The vision
Revolutionary Parents!
Revolutionary Parents is a term taken from George Barna’s book, Revolutionary Parenting. (www.george.barna.com) Read below to discover the research about parents with similar parenting styles who were able to raise their children to be SPIRITUAL CHAMPIONS, ones who became passionate adults for God.
What the interviews of the young adults & their parents uncovered showing what revolutionary parents had in common:
1) These parents used the Bible as their guide for measuring the impact of their parenting style rather than adopting acceptable cultural norms or adopting trial and error parenting.
2) Had family faith experiences, had a Biblical world view, ie as things came up, they looked up scripture and prayed together to address these issues.
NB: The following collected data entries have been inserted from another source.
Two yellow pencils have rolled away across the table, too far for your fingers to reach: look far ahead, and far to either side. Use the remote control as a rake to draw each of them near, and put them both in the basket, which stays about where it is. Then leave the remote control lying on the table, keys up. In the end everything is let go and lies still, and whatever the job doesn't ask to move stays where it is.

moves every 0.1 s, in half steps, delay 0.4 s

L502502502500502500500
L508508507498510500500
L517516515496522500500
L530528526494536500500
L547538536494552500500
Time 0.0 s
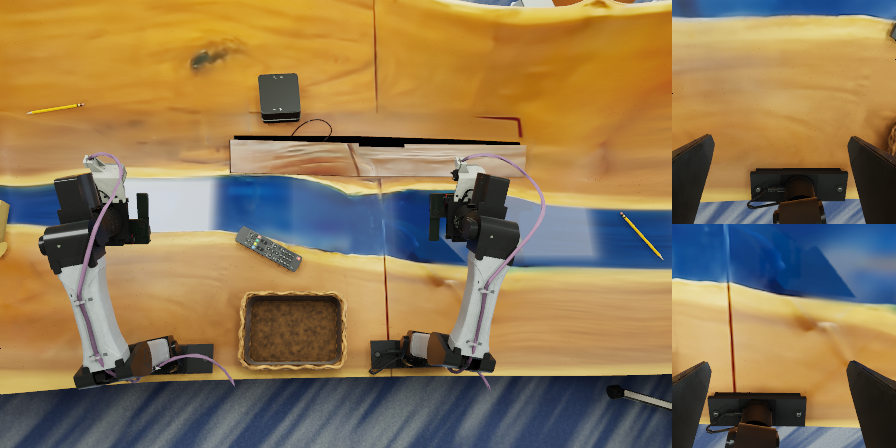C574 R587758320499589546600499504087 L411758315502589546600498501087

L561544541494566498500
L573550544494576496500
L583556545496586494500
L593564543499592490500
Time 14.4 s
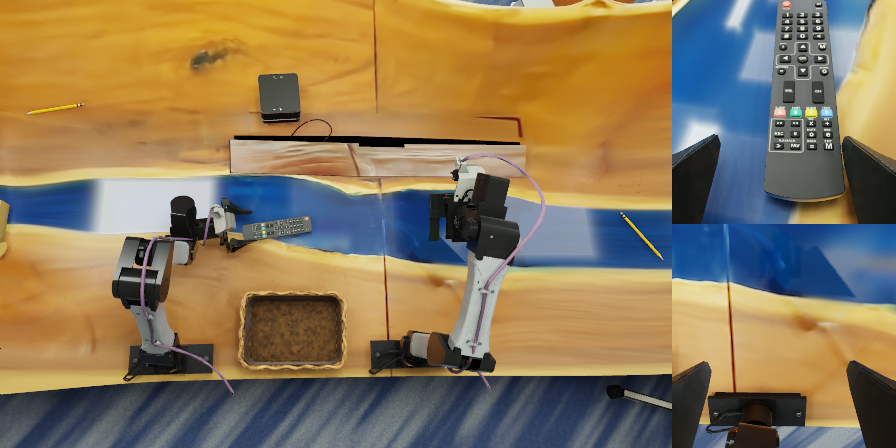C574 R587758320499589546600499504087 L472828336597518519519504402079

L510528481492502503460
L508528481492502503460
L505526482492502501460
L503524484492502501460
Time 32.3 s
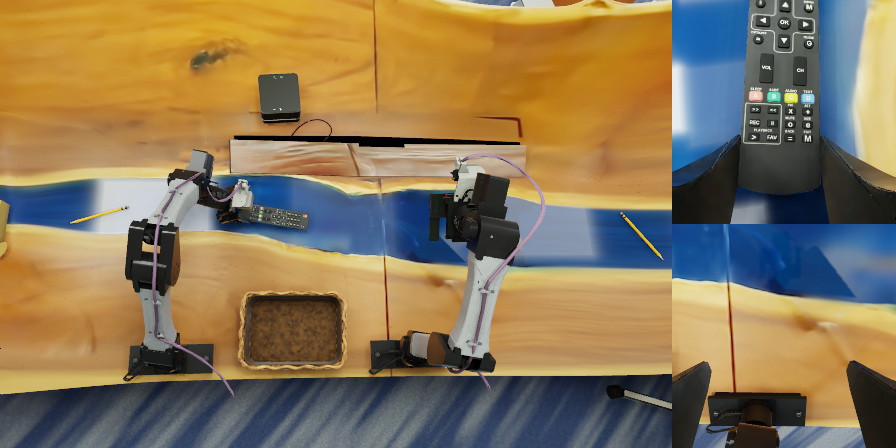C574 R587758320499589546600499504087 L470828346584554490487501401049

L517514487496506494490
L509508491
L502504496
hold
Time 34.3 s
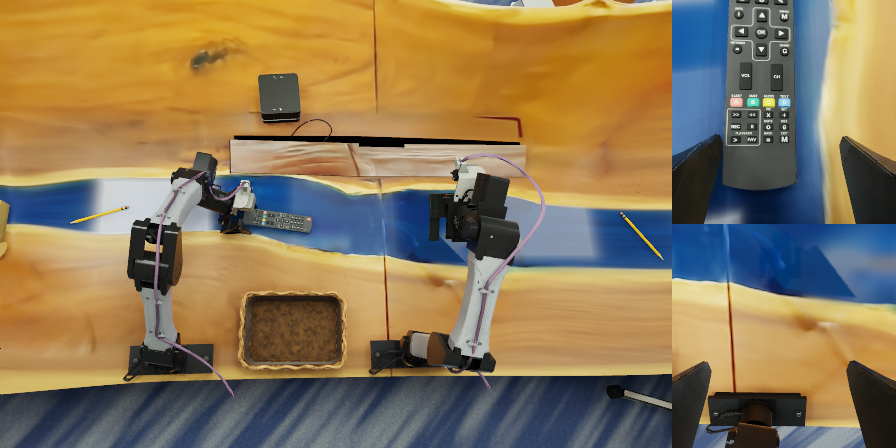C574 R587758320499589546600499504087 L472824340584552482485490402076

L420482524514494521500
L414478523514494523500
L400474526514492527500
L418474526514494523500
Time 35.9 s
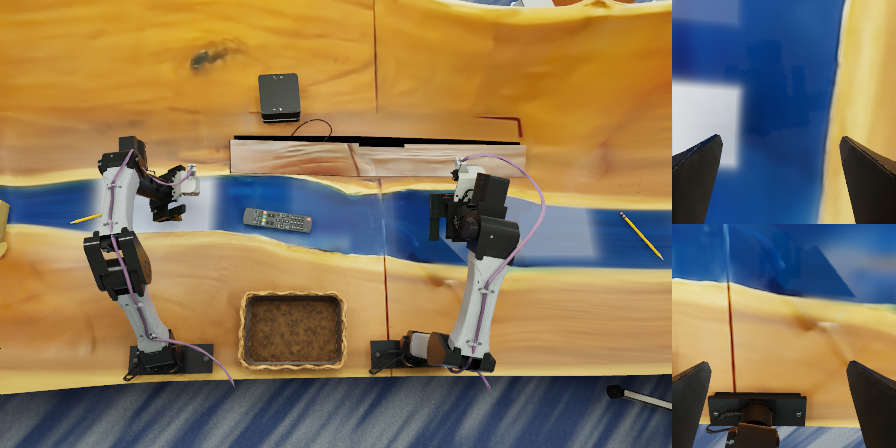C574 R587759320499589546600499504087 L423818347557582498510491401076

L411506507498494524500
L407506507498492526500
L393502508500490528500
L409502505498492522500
3) They took seriously the Jewish mindset and lifestyle found in Deut 6:4-9 loving God, teaching His truths diligently to their children incorporating this into every aspect of their lives, taking every opportunity to teach and train Biblical principles (when you rise up, sit, walk, lie down etc)– doing nothing less.
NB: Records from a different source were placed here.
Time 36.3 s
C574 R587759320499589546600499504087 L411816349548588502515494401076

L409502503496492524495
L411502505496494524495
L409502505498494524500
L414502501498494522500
4) These parents recognized their parenting job was their most important work with other jobs being secondary, opposite of Western culture – parenting usually works around jobs.
5) These parents had 1 parent stay at home, fighting cultural norms, very difficult.
6) They felt that they were the dominant spiritual mentor to their children, seeing the church as secondary.
7) Spent 90-120 minutes of individual time with their children daily, taking time to build relationships (typical family spends 15 minutes).
8) 100% were highly concerned with developing Godly character, for example, prioritizing the showing of love rather than just winning or what you can accomplish.
9) Felt praying daily together was important as well as reading the Word, doing so at least 2x a week (reading verses or Bible studies), worshipped regularly at home together & part of a local church…. (only 1 in 10 Christian parents pray with their children daily).
10) Parents worked hard personally to grow spiritually, which young adults reported impacted their spiritual walk with the Lord.
11) 83% set tangible and measurable goals for their children, holding them accountable, being their coach.
13) Prayed diligently for their children, especially for their salvation and any decisions related to them.
14) Began when children were a very young age.
15) They took all of this seriously, recognized that there are no guarantees, but they believed doing less can produce failure.